许执顾不得形象,狠狠擦了一把汗水,大声道:“是!是我二妹妹和三妹妹,才从乡下庄子里回来!”
“多有得罪。罗家恰有几个女犯逃脱,底下人刚好看到这里恰有这么几张车,不得不过问一声。”安六爷没有任何诚意地解释着,望着许樱哥笑道:“听闻我那三弟遇险,正在贵府庄子上休养,许二娘子才从庄子上回来,不知他可大好了?”
许樱哥牢牢扶定梨哥,淡淡道:“小女子妇道人家,只知在后院习女红孝敬长辈,不知前院之事何如。但想来天家贵胄本是多福之人,那位三爷已经好转了。”
“他的确是多福之人。”安六爷意味深长地笑了笑,抬眸看向许执:“既是误会,那便可以走啦。但这马车……”他抬起血淋淋的弯月大刀往马车壁上捅了捅,那人头随着他的动作来回摆荡,残血洒了一地。梨哥才缓过神来,又险些没晕死过去,便是许樱哥也是脸色惨白。
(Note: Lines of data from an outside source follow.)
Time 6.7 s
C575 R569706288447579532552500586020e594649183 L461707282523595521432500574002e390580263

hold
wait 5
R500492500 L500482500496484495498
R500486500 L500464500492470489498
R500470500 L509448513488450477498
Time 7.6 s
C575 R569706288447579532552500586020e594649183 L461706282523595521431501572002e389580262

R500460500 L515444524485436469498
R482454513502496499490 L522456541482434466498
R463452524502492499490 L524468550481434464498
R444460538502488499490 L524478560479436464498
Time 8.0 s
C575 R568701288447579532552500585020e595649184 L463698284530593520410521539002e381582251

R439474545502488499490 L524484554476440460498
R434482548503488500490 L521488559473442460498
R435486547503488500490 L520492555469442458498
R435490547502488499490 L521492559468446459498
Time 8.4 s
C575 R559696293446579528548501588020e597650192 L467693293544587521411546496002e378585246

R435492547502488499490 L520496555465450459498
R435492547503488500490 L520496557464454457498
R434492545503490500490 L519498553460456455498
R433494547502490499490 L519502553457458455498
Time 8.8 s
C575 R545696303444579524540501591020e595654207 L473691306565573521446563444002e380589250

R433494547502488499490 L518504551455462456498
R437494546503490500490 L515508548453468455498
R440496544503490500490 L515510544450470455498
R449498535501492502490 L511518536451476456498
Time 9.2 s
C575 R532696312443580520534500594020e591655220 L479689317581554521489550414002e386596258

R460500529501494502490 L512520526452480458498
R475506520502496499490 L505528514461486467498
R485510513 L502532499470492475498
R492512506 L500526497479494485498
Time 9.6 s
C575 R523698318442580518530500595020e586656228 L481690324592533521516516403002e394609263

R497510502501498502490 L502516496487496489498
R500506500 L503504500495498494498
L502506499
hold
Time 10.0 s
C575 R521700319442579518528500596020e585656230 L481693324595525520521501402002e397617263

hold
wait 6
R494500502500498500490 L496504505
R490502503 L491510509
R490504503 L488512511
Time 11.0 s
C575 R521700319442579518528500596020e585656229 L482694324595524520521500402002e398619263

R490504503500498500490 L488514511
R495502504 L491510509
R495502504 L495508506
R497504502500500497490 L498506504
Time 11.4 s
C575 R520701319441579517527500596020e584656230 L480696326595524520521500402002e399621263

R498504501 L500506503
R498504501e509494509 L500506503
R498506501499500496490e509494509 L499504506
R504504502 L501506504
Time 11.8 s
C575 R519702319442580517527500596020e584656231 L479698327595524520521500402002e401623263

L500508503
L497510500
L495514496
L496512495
形势比人强,许执忍了心中恶气道:“六爷办的是皇差,只管搜就是。”
这安六爷果然不给许府半点面子,当众命人将许樱哥等人乘坐的马车翻了个底朝天,便是马车壁也给刀枪戳了几十个透明窟窿。许执焉能不知这是贺王府的警告?却只管垂了眼木着脸任由他去。
结果自然是一无所获的,马车也再坐不得人。许樱哥搂着梨哥翻身骑上许扶的马,打马走了一截后回头去看,但见那安六爷还横刀立在街口处,见她回头,将刀朝她比了比,邪气地露出一口白牙。
梨哥惊吓过度,半夜发起了高热,许樱哥一夜无眠,天亮时分才被二嫂黄氏换下去睡觉,一觉睡到傍晚后对着姚氏少不得有些后悔:“我只当是京中的局势已经太平,我们总留在那里不是回事。谁知会这样倒霉……”
“是太平了,谁会想到竟又突然发作起来?”姚氏叹道:“梨哥被你二婶娘养得娇弱了些。撞到这般恶事虽然倒霉,但她见识了总比不曾见识了的好。大华才建朝那几年,你也记事了,当真是血流成河,好不容易太平了几年,从去年秋天开始又不太平了,还不知要死多少人。”
世事艰难,想到昨日那安六爷肆无忌惮的挑衅刁难,母女俩都有些沉默心酸。苏嬷嬷疾步进来,双手奉上珠花一只,道:“夫人,赵家四郎来了,道是昨日二娘子在罗府前头掉的,他无意间捡着,特为送过来。又说并没有沾上血气,二娘子要也可,不要也可,总比落在外头的好。”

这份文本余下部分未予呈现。